In Geneva’s District 304, which canceled classes Monday while the school decided what it would do, masks will also now be optional.
At least one district canceled classes altogether, multiple others shifted to remote learning and numerous districts decided to strongly recommend – but not require – masks following the decision.
Others, such as Elgin Area School District U46, opted not to drop face covering requirements.
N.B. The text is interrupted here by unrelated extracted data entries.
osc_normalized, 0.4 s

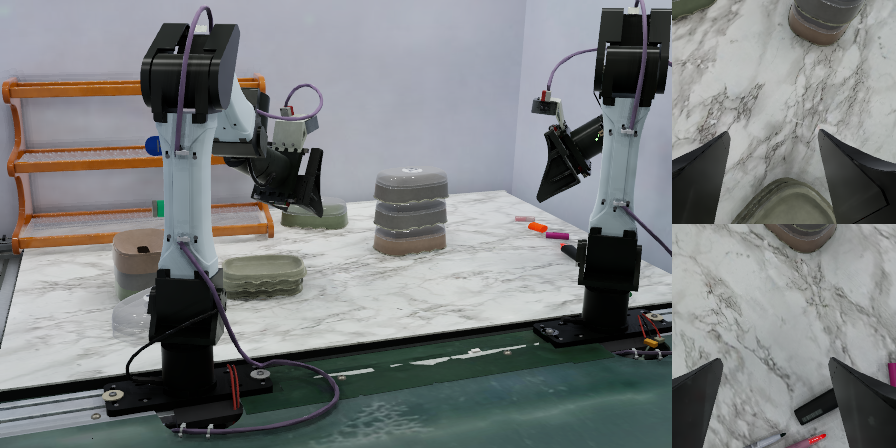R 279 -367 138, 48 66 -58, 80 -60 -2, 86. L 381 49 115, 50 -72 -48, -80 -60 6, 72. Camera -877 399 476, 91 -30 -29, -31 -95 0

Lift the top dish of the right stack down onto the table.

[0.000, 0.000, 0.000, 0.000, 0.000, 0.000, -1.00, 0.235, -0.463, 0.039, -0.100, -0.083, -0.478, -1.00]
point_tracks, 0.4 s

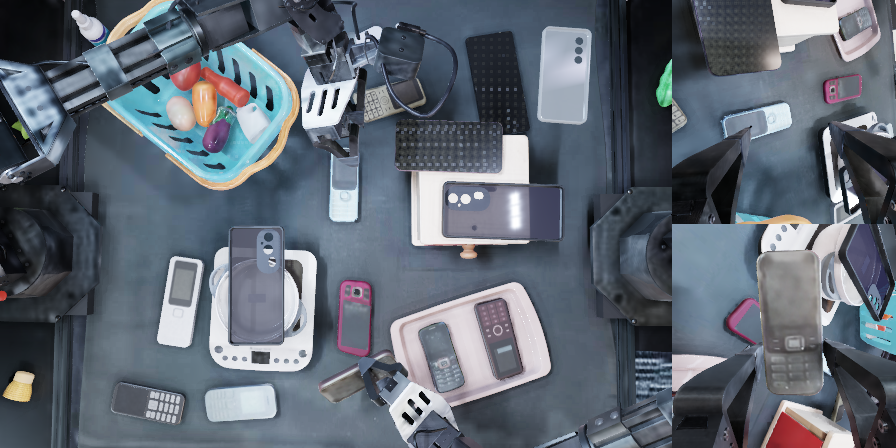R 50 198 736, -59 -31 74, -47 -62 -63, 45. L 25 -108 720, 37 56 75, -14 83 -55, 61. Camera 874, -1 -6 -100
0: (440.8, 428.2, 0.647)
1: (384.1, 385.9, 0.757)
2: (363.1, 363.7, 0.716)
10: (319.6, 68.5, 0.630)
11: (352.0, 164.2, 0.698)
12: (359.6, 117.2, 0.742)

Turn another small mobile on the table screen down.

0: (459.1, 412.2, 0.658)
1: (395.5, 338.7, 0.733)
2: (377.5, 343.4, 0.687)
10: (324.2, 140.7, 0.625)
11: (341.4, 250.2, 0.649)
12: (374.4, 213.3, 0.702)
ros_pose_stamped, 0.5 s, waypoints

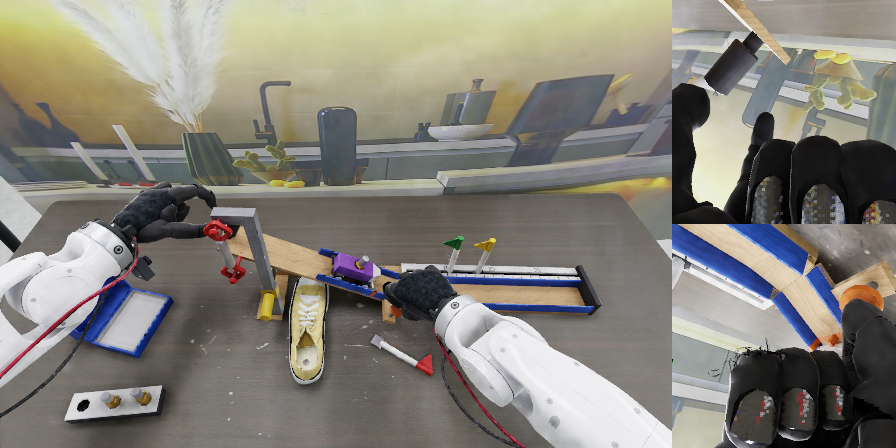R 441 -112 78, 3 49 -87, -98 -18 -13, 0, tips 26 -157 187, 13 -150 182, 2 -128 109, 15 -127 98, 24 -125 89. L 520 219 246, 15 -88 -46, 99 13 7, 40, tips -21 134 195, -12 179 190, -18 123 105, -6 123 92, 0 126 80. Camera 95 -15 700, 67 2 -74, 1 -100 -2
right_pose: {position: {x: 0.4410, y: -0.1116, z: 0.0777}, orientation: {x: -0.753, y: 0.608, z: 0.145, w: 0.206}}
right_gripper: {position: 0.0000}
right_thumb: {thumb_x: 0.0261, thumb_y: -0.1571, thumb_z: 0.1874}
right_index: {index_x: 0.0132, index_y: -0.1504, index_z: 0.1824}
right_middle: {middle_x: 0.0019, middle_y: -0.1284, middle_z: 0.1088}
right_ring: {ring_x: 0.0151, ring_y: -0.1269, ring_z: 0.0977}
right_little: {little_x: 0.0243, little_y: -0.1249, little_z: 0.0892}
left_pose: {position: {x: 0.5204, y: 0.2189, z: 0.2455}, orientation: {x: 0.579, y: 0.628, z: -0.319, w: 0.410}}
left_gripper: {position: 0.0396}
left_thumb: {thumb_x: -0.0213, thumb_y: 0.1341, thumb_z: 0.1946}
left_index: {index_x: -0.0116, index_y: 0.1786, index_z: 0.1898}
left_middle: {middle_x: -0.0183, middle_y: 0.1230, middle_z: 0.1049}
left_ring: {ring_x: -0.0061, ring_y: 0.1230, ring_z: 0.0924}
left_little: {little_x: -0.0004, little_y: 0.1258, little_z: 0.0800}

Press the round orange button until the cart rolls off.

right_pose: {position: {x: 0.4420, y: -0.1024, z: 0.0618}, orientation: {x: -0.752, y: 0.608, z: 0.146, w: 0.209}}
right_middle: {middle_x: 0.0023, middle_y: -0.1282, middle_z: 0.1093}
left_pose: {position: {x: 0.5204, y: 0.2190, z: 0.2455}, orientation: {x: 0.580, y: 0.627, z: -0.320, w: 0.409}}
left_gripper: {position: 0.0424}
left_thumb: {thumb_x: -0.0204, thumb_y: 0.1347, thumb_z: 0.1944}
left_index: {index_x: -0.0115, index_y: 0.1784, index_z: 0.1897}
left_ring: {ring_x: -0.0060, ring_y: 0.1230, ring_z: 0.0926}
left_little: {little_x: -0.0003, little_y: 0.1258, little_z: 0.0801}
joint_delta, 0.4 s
U46 Supt. Tony Sanders explained the district’s school board approved COVID-19 mitigations, including a mask mandate, before the governor’s mask requirement in schools was issued, and noted Grischow’s ruling “recognizes the independent authority of school districts.”
Students named in the adherence to the lawsuit and those with medical exceptions don’t have to to the requirement, he said.
Masks will stay on in other school districts, including Chicago Public Schools, as a mask mandate is included in a collective bargaining agreement between the district and Chicago Teachers Union. Such agreements remain enforceable, according to the ruling.
“The court’s ruling does not prohibit CPS from exercising its authority to continue its COVID-19 mitigation policies and procedures,” CPS CEO Pedro Martinez said in a statement.